Sí, el Espíritu y la Esposa dicen: "¡Ven!". El que se proponga, que diga: "¡Ven!". El que tenga sed, que venga; el que quiera, que saque el agua de la vida, gratuitamente, porque, sí, el Señor viene pronto. A Él todos nuestros aplausos, ahora y siempre.
Saludo del Papa al concluir la Santa Misa
Queridos hermanos y hermanas:
Soy yo el que desea agradecerles a todos ustedes. Mañana por la mañana, al despedirme de este país, tendré la oportunidad de saludar al señor Presidente de la República, pero ya desde ahora deseo expresar de corazón mi gratitud a todos por la acogida y el afecto que me han brindado.

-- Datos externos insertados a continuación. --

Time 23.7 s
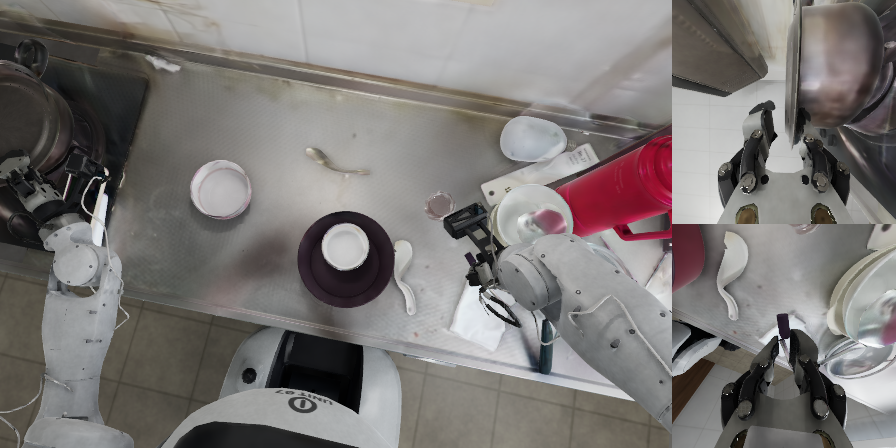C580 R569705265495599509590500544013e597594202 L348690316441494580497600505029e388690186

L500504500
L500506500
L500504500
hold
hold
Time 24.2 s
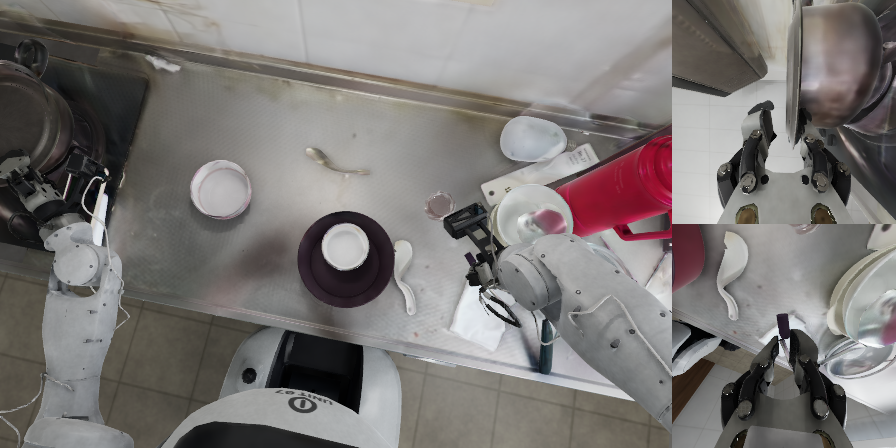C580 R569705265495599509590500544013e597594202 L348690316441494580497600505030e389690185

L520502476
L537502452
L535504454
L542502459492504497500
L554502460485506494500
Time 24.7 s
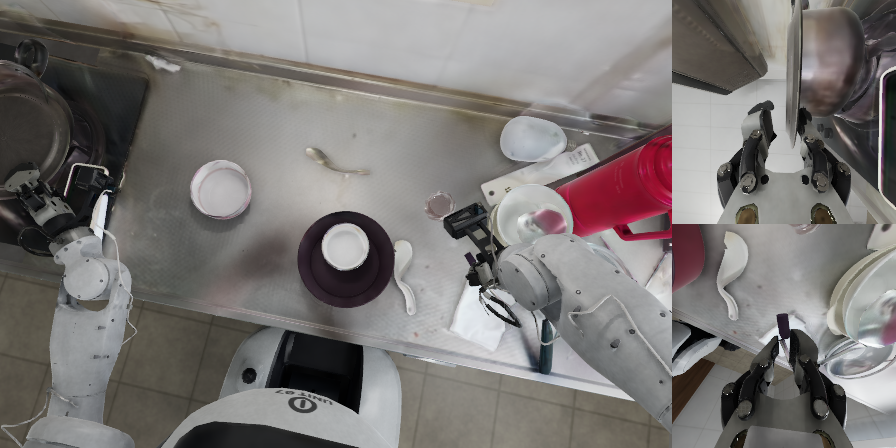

Aquí en Chipre estoy respirando un poco de esa atmósfera típica de Tierra Santa, donde la antigüedad y la variedad de las tradiciones cristianas enriquecen al peregrino. Esto me hace bien, y hace bien encontrar comunidades de creyentes que viven el presente con esperanza, abiertas al futuro, y que comparten este horizonte con los más necesitados. Pienso particularmente en los migrantes que buscan una vida mejor, con los que tendré mi último encuentro en esta isla, junto a los hermanos y hermanas de diversas confesiones cristianas.
Gracias a todos los que han colaborado en esta visita. Recen por mí. Que el Señor los bendiga y la Virgen Santa los proteja. Efcharistó! [¡Gracias!]